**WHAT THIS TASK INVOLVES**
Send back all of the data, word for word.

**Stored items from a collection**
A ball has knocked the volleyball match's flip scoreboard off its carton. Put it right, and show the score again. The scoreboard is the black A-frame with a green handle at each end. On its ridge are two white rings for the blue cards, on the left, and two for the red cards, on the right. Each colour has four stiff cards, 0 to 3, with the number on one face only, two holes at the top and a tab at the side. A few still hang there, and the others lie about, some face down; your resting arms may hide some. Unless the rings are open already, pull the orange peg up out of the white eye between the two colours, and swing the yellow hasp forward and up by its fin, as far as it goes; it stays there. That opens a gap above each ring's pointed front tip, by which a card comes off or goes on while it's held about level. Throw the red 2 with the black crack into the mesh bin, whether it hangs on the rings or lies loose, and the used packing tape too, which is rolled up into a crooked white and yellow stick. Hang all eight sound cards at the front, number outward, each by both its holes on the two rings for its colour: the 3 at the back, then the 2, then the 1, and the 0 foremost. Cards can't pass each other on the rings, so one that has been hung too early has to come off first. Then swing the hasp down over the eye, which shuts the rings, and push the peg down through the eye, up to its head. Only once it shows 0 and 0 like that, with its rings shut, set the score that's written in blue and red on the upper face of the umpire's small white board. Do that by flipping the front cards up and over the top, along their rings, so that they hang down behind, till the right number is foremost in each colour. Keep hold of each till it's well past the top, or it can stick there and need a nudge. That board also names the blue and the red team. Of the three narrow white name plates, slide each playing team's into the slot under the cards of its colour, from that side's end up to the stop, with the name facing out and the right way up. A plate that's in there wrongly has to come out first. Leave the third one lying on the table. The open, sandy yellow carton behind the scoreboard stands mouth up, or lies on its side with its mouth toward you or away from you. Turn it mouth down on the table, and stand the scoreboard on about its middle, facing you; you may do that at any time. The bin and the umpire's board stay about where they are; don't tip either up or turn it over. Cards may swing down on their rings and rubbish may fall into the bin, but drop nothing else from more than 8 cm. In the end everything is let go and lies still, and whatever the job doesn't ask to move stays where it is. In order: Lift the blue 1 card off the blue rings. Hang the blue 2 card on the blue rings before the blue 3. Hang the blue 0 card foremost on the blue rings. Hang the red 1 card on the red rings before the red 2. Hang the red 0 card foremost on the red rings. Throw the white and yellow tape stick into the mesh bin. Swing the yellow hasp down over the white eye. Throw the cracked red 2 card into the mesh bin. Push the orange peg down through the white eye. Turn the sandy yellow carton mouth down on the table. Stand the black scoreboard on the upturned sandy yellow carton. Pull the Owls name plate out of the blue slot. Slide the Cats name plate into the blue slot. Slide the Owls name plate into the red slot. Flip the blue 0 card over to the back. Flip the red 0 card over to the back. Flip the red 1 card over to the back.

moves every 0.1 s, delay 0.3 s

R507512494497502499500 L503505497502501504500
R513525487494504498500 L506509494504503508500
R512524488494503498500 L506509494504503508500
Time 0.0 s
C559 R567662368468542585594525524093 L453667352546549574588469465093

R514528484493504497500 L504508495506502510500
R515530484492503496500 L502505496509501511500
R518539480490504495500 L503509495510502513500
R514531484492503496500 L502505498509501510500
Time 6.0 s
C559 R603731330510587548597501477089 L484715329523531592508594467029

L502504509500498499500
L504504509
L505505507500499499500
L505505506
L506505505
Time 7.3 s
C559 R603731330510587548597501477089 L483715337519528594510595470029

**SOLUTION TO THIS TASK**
A ball has knocked the volleyball match's flip scoreboard off its carton. Put it right, and show the score again. The scoreboard is the black A-frame with a green handle at each end. On its ridge are two white rings for the blue cards, on the left, and two for the red cards, on the right. Each colour has four stiff cards, 0 to 3, with the number on one face only, two holes at the top and a tab at the side. A few still hang there, and the others lie about, some face down; your resting arms may hide some. Unless the rings are open already, pull the orange peg up out of the white eye between the two colours, and swing the yellow hasp forward and up by its fin, as far as it goes; it stays there. That opens a gap above each ring's pointed front tip, by which a card comes off or goes on while it's held about level. Throw the red 2 with the black crack into the mesh bin, whether it hangs on the rings or lies loose, and the used packing tape too, which is rolled up into a crooked white and yellow stick. Hang all eight sound cards at the front, number outward, each by both its holes on the two rings for its colour: the 3 at the back, then the 2, then the 1, and the 0 foremost. Cards can't pass each other on the rings, so one that has been hung too early has to come off first. Then swing the hasp down over the eye, which shuts the rings, and push the peg down through the eye, up to its head. Only once it shows 0 and 0 like that, with its rings shut, set the score that's written in blue and red on the upper face of the umpire's small white board. Do that by flipping the front cards up and over the top, along their rings, so that they hang down behind, till the right number is foremost in each colour. Keep hold of each till it's well past the top, or it can stick there and need a nudge. That board also names the blue and the red team. Of the three narrow white name plates, slide each playing team's into the slot under the cards of its colour, from that side's end up to the stop, with the name facing out and the right way up. A plate that's in there wrongly has to come out first. Leave the third one lying on the table. The open, sandy yellow carton behind the scoreboard stands mouth up, or lies on its side with its mouth toward you or away from you. Turn it mouth down on the table, and stand the scoreboard on about its middle, facing you; you may do that at any time. The bin and the umpire's board stay about where they are; don't tip either up or turn it over. Cards may swing down on their rings and rubbish may fall into the bin, but drop nothing else from more than 8 cm. In the end everything is let go and lies still, and whatever the job doesn't ask to move stays where it is. In order: Lift the blue 1 card off the blue rings. Hang the blue 2 card on the blue rings before the blue 3. Hang the blue 0 card foremost on the blue rings. Hang the red 1 card on the red rings before the red 2. Hang the red 0 card foremost on the red rings. Throw the white and yellow tape stick into the mesh bin. Swing the yellow hasp down over the white eye. Throw the cracked red 2 card into the mesh bin. Push the orange peg down through the white eye. Turn the sandy yellow carton mouth down on the table. Stand the black scoreboard on the upturned sandy yellow carton. Pull the Owls name plate out of the blue slot. Slide the Cats name plate into the blue slot. Slide the Owls name plate into the red slot. Flip the blue 0 card over to the back. Flip the red 0 card over to the back. Flip the red 1 card over to the back.

moves every 0.1 s, delay 0.3 s

R507512494497502499500 L503505497502501504500
R513525487494504498500 L506509494504503508500
R512524488494503498500 L506509494504503508500
Time 0.0 s
C559 R567662368468542585594525524093 L453667352546549574588469465093

R514528484493504497500 L504508495506502510500
R515530484492503496500 L502505496509501511500
R518539480490504495500 L503509495510502513500
R514531484492503496500 L502505498509501510500
Time 6.0 s
C559 R603731330510587548597501477089 L484715329523531592508594467029

L502504509500498499500
L504504509
L505505507500499499500
L505505506
L506505505
Time 7.3 s
C559 R603731330510587548597501477089 L483715337519528594510595470029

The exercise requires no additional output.